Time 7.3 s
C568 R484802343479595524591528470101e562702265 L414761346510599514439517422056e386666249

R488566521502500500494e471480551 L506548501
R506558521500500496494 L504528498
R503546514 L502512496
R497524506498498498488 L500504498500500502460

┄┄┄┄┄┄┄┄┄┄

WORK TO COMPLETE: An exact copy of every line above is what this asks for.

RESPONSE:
Time 7.3 s
C568 R484802343479595524591528470101e562702265 L414761346510599514439517422056e386666249

R488566521502500500494e471480551 L506548501
R506558521500500496494 L504528498
R503546514 L502512496
R497524506498498498488 L500504498500500502460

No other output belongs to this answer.